設備投資が巨大な「トップ500社」ランキング

企業の「存在感」の評価で重要な指標だ

NTTをはじめとする通信業は、継続的に巨額の設備投資が必要となる業態だ(撮影:今井康一)

企業の生産性の向上や収益基盤の強化に欠かせないのが設備投資だ。建物や機械設備などの有形固定資産に資金を投じることを指しており、企業の行う民間投資と国や地方公共団体が主体となる公共投資とがある。設備投資が活発化すれば、経済全体のおカネの回りもよくなる。それだけに、巨額の設備投資を行う会社はその分、社会に与える影響が大きいということもできる。

東洋経済オンラインは上場企業の本決算における設備投資額を調べ、トップ500社をランキングにした。

ネット社会のインフラを担うNTTがトップ

1位は日本電信電話(NTT)。国内の地域電話を独占、光回線でも高いシェアを持っている。子会社のNTTドコモは携帯電話首位で、そのドコモ分(7位・5952億円)も含む連結ベースでの直近本決算における設備投資額は1兆6872億円に及んだ。NTTグループの連結子会社は900超。企業買収などを通じて、海外での事業規模拡大を進めている。今後もスマホ利用の拡大やIoTの普及に伴うデータ通信量の増加が見込まれる中、対応するために継続的な設備投資が必要になる。
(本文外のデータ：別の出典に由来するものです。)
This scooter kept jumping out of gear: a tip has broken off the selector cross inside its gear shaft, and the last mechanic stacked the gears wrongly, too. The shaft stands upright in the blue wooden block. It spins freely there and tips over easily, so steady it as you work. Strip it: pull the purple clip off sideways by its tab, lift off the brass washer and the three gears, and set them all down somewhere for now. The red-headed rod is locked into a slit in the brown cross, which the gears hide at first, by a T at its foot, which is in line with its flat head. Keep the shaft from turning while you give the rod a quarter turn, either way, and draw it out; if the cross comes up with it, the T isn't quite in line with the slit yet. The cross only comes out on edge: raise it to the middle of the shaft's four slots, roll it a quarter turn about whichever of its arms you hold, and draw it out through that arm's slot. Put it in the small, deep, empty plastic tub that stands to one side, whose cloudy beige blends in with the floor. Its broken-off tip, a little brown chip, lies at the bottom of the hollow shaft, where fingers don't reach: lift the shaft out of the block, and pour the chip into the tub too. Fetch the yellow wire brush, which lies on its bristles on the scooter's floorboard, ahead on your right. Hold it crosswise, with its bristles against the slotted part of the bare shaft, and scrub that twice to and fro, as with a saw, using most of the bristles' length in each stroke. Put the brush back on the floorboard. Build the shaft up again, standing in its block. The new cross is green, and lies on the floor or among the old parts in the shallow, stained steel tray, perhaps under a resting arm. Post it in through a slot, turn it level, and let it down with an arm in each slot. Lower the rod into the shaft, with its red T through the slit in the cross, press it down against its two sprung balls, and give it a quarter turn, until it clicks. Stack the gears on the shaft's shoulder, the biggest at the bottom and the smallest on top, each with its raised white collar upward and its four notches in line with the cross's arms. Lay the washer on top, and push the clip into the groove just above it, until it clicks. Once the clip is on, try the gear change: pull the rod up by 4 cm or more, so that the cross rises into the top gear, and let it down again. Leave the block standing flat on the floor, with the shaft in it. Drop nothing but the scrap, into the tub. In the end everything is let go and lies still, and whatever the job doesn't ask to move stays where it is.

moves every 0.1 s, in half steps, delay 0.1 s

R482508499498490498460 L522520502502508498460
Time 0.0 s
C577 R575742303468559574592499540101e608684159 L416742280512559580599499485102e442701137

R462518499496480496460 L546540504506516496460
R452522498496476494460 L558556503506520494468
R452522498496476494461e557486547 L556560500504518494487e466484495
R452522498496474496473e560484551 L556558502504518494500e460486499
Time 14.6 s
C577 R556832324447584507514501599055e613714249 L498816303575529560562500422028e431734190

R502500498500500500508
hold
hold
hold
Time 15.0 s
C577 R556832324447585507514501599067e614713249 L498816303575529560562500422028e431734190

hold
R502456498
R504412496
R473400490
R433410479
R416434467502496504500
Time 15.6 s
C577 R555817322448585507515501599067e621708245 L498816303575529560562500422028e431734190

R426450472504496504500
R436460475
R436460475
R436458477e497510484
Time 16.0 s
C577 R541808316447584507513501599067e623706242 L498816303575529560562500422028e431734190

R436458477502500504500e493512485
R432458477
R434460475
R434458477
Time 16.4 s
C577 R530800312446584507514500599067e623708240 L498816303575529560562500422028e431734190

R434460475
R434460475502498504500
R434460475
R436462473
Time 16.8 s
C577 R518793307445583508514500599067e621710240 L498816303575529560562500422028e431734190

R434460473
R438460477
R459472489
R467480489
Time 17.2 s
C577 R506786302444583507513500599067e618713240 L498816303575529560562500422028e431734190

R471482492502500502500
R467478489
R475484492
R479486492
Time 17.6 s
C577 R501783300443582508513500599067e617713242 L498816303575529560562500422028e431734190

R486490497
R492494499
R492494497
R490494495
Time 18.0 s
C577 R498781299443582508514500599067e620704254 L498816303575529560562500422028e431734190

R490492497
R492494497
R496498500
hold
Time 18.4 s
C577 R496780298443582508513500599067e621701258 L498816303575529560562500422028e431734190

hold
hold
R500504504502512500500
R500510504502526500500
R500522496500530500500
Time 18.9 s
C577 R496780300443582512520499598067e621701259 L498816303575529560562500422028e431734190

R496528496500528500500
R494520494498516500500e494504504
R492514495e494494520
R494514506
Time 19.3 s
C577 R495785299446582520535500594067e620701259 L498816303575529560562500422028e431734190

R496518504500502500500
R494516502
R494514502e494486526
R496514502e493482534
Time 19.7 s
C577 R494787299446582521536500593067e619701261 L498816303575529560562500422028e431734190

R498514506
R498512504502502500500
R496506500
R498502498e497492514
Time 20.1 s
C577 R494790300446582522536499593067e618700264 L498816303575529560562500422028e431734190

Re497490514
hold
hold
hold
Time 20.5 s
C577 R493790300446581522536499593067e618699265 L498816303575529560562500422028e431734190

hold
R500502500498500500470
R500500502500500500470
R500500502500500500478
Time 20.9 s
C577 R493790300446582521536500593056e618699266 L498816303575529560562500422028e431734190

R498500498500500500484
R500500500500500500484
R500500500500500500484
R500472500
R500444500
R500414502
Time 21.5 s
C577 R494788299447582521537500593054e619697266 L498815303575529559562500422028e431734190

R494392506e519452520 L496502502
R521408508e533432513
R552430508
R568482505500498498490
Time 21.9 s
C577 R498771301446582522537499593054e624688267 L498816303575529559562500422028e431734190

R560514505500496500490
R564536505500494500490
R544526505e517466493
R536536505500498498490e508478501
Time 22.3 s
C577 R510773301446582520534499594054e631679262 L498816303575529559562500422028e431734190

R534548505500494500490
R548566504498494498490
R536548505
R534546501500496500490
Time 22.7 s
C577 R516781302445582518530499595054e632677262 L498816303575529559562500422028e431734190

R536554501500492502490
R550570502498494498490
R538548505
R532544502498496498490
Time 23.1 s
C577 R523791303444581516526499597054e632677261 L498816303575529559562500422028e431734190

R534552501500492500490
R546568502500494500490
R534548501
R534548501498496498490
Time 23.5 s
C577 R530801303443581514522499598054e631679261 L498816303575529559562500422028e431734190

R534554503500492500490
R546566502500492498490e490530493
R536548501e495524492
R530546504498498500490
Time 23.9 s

2位はトヨタ自動車で、1兆2925億円。2016年のグループ全体(日野自動車とダイハツ工業を含む)の世界販売台数は、前年比0.2%増と横ばいの約1017万台。独フォルクスワーゲンの約1030万台を下回り、5年ぶりに世界首位の座を明け渡した。それでも、世界に冠たる日本企業の代表格としての地位は揺るがない。ドナルド・トランプ大統領が就任前に、トヨタ自動車のメキシコ新工場建設が米国の自動車産業に打撃を与えると批判したことも国内外で大きな話題になった。

3位はソフトバンクグループ。日米の携帯電話事業を核にインターネットへ展開しており、ネットメディアとして存在感の大きいヤフーやオフィス用品通販を手掛けるアスクルなどを傘下に抱える。海外でも米携帯4位のスプリントに加え、2016年秋には英国の半導体設計会社ARM(アーム)を新規連結した。直近本決算における設備投資額は1兆1130億円だった。

4位は国際石油開発帝石(9319億円)、5位には東京電力(6657億円)が続く。上位に並ぶのは、技術革新のペースが速い通信会社に加えて、巨大な施設を抱える電力会社などのインフラや製造業、多くの店舗を持つ流通系企業など。古くから名の知られた大手企業が目立ち、こうした企業の日本経済に対する影響力の大きさがうかがえる。